We also took the log-OR as the continuous outcome variable. We used the summary data from Noyce et al.75 for the genetic associations with BMI and the log-OR of PD. We used the RR reported by Wang et al.76 as an approximation for the OR, since the incidence of PD is very low, resulting in an estimated log-OR of zero for the observational association of a 5 kg/m2 higher BMI with the risk of PD. We fitted our model assuming the direction of causality from BMI to PD and we obtained a causal effect estimate centered around zero, with 96.3% of the probability mass in the interval (−0.1, 0.1) (see Figure 19). This result casts doubt on the existence of a causal link between BMI and the risk of PD. When looking at the scatter plot comparing the genetic associations of the 77 variants with the outcomes and their associations with the exposures (Figure 20), we observe the existence of two outliers, corresponding to the red triangles. These two variants show a low association with the outcome relative to the others given their strength as instruments. It is possible that the unusually large negative association with the risk of PD is due to unobserved pleiotropic effects. This claim is supported by our estimates of the pleiotropic effect α for these two genetic variants, which are shown in Figure 21.
To further substantiate our claim that these variants represent outliers for the IVW and MR-Egger analysis, we used the radial regression approach of Bowden et al.77 By running the radial IVW and MR-Egger regressions using first-order weights and specifying a statistical significance threshold of 0.01, we discovered the same two outliers observed visually in the scatter plot. Alternatively, we used the MR pleiotropy residual sum and outlier (MR-PRESSO) test57 to identify potential pleiotropic outliers. With MR-PRESSO, we detected the two genetic variants highlighted in Figure 20 as outliers for a significance threshold of 0.1. The outlier-corrected causal estimate produced by MR-PRESSO remained “barely” significant at the 0.05 level: = −0.1669 (95% CI (−0.3335, −0.0003)).
To sum up, the results of our investigation suggest that the protective causal effect of BMI on the risk of PD discovered by Noyce et al.74 could also be due to some of the genetic variants exhibiting horizontal pleiotropy. We suspect two variants in particular to be pleiotropic outliers in the MR analysis, as suggested by our method and other approaches.57,77
6.4 Does coffee consumption influence smoking?
In this experiment, we investigated the association between coffee consumption and cigarette smoking. It is unclear whether this association is causal. An MR study performed by Treur et al.78 provided no evidence for causal effects of smoking on caffeine or vice versa. Bjørngaard et al.,79 on the other hand, found that higher cigarette consumption causally increases coffee intake. If a causal link between coffee consumption and cigarette smoking exists, its direction is also unclear. Verweij et al.54 employed a two-sample bidirectional MR study to investigate, among other things, the causal association between the use of nicotine and caffeine, but found little evidence of a causal relationship in either direction. In another study, Ware et al.80 assessed the impact of coffee consumption on the heaviness of smoking, but also obtained inconclusive results: one of their two-sample MR analyses indicated that heavier consumption of caffeine might lead to reduced heaviness of smoking, while in other MR analyses they found no evidence of a causal relationship between coffee consumption and heaviness of smoking. Ware et al.80 concluded it is unlikely that coffee consumption has a major causal impact on cigarette smoking and suggested the possibility of reverse causation, i.e. smoking impacting coffee consumption, or confounding as alternative explanations for the observed association.

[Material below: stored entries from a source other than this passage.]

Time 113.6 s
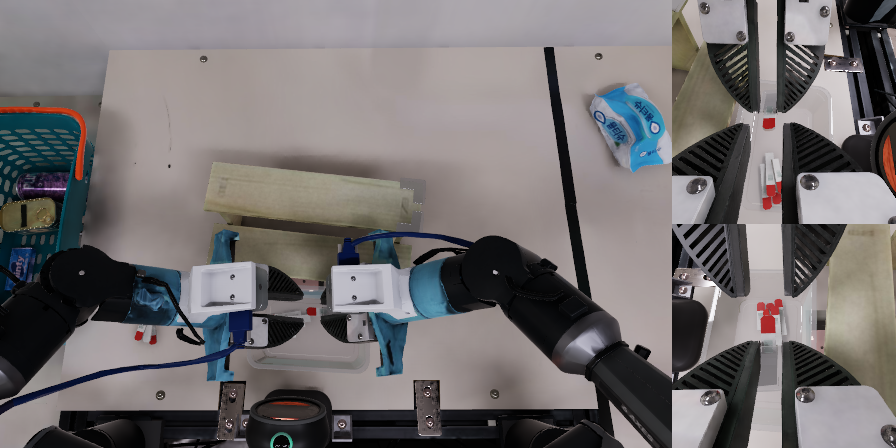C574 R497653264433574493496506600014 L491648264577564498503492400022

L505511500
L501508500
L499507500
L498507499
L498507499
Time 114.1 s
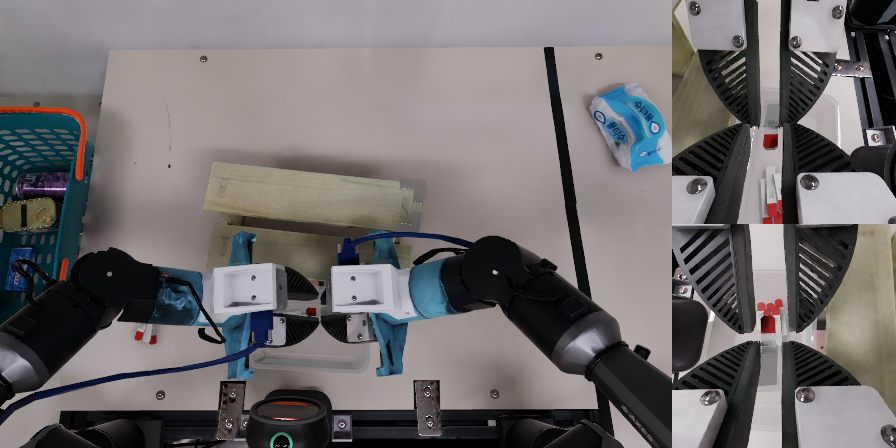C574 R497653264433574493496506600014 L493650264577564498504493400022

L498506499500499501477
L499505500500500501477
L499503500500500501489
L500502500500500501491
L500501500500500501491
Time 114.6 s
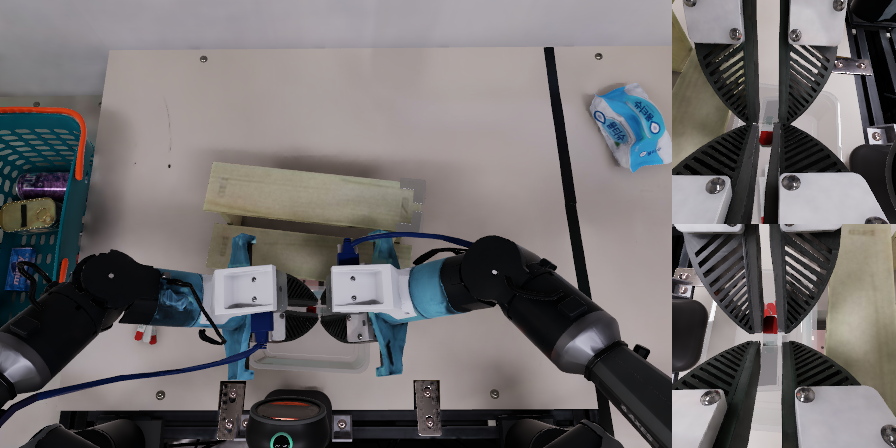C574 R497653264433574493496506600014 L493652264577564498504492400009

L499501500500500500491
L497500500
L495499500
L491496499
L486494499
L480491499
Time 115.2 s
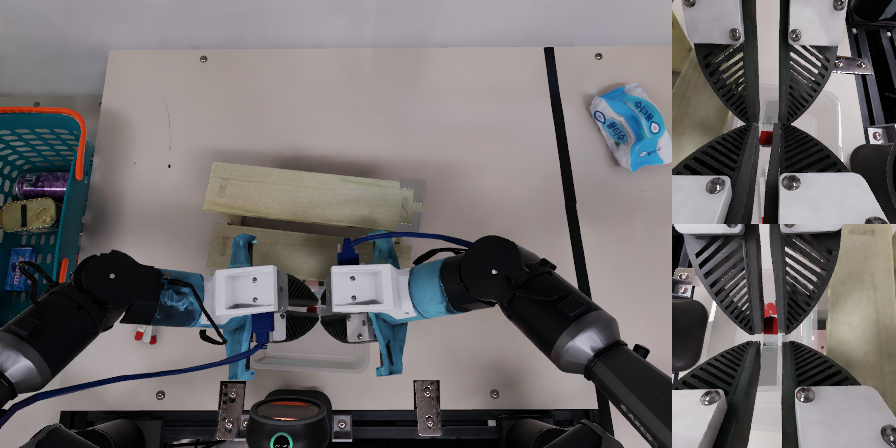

We used the summary statistics reported by Ware et al.80 to explore this association. The exposure variable is coffee consumption measured in cups per day, while the outcome variable is smoking measured in cigarettes per day. The summary measurements for the gene-exposure association were taken from the European replication sample ( 30,062) of the coffee and caffeine genetics consortium genome-wide association study meta-analysis.81 Eight independent coffee-related variants meeting the threshold for genome-wide significance in the trans-ethnic GWAS meta-analysis were considered. The associations of coffee-related SNPs with the outcome were obtained from the UK Biobank ( 8072). Ware et al.80 also computed an observational association of 0.45 additional cigarettes per day for each consumed cup of coffee among the 8072 current daily smokers who reported consuming coffee.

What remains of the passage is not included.